Joint Nature Conservation Committee Chairman, Professor Colin Galbraith, said:

"This is a key year for nature, climate change and for our future well-being.

"This report makes a key contribution by showing how we can all help achieve a nature positive world. The report highlights a range of case-studies from across the UK that demonstrate how we are already helping nature recover. Whilst these examples show what is being done, everyone can play a part in future, helping to achieve a nature positive world by 2030, every contribution counts!

"Importantly, the publication of the report provides an evidence base drawn from across the UK that supports the work to achieve ambitious global agreements for climate change and biodiversity at the forthcoming global conferences on biodiversity and on climate change.

"The report shows that the UK is leading by example, and that the commitment to a Nature Positive world by 2030 is already creating examples of nature positive management on land and in our marine areas."


Natural England chair, Tony Juniper, said:

"Nature recovery is within our grasp – we can become Nature Positive by 2030, provided we act now. We need to go high nature and low carbon, tackling the twin crises of biodiversity loss and climate change together, and today’s publication sets out how we can do this.

"In the past year Heads of State from many countries, including from the UK, have made hugely important commitments to recover nature, in recognition that this is essential to our health, well-being and a sustainable, prosperous economy. Achieving these commitments will require transformative change across society and in the way we protect, value, use and engage with nature. We believe these commitments are achievable and our report shows how we can succeed in becoming Nature Positive by 2030 as an essential milestone on the path to full nature recovery."


Clare Pillman, Chief Executive of Natural Resources Wales, said:

"Restoring nature is our primary defence against climate breakdown, and this report demonstrates the collective ambition of all four nations of the UK to do just that.

"While our window of opportunity is small, we know that real change can happen when governments, groups and individuals work together to protect our climate and natural world. Natural Resources Wales is committed to that effort.
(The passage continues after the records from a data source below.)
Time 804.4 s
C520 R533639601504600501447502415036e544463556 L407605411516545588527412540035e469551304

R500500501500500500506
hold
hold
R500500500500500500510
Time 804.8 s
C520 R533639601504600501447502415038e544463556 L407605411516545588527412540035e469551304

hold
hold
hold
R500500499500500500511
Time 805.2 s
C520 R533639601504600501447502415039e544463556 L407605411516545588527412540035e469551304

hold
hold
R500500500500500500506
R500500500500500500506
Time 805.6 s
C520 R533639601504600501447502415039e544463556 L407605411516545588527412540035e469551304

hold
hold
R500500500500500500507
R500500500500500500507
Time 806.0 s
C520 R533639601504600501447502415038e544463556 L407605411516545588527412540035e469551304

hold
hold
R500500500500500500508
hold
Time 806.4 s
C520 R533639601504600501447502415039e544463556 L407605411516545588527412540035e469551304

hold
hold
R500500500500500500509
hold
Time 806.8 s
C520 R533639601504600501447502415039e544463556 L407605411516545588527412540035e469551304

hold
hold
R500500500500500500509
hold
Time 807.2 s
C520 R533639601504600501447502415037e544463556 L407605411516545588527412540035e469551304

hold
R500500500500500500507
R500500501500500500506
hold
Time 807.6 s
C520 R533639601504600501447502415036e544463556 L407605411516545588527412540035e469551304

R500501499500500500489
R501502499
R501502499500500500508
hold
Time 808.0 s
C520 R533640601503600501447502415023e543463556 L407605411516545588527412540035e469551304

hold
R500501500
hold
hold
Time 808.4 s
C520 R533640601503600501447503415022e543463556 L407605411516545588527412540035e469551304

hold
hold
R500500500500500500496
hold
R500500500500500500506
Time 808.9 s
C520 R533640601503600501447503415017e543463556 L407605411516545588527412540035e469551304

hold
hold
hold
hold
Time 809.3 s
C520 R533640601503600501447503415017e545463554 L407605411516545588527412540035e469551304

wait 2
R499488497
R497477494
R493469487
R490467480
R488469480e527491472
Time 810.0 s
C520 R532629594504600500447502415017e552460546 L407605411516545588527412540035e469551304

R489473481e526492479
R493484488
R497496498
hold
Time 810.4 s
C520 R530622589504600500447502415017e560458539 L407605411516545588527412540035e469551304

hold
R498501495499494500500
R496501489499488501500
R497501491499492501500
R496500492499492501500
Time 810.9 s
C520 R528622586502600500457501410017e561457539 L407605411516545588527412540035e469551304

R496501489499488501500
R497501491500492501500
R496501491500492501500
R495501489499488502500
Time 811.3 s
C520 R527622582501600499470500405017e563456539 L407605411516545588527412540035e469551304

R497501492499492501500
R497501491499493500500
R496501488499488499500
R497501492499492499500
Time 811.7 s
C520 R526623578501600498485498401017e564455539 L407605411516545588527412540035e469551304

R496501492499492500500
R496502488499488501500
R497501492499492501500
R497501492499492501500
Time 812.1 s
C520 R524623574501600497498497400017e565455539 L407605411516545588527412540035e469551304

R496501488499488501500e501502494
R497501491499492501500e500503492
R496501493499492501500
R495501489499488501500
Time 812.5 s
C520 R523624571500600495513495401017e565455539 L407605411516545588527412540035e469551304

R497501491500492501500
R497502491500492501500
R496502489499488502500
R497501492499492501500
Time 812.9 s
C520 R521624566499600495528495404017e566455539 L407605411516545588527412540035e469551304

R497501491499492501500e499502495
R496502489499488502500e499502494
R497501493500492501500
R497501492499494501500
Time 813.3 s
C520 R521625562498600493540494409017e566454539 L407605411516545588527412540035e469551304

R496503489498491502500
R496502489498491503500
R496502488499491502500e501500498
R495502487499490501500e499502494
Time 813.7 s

"We hope this report stimulates crucial conversations and triggers a wave of action amongst decision-makers around the world, providing an example to others of what it means to achieve environmental growth for the benefit of future generations."


NatureScot Chief Executive, Francesca Osowska, said:

"It is everyone’s responsibility to be nature positive. We know the twin crises of climate change and nature loss are inextricably linked – we do both, or do neither.

"Scotland is stepping up to the challenges we face so that we can deliver our ambition of a nature positive future.

"So, as we prepare to host COP26 in Glasgow, this is a crucial time to take bold, positive action for both nature and the climate."


Paul Donnelly, Chief Executive of the Northern Ireland Environment Agency (NIEA), said:

"Healthy nature sustains us. However, our biodiversity is under severe pressure, at a time when we have never been more in need of it to counter the impacts of climate change.

"Achieving a nature positive future and restoring our natural capital is essential for our health, well-being and prosperity. We all have a role to play in safeguarding, restoring, and reconnecting with nature. The UK Nature Positive 2030 Report helps show how this can be done. The examples, including those from Northern Ireland, show that positive action is happening and delivering for nature and people. We need to build on and accelerate these actions to ensure that we are building resilient nature for now and for future generations.”

"The report will support UK activities at international and domestic levels, as we work to achieve ambitious global agreements for climate change and biodiversity at COP26 and COP15, providing the evidence base to demonstrate that the UK is leading by example."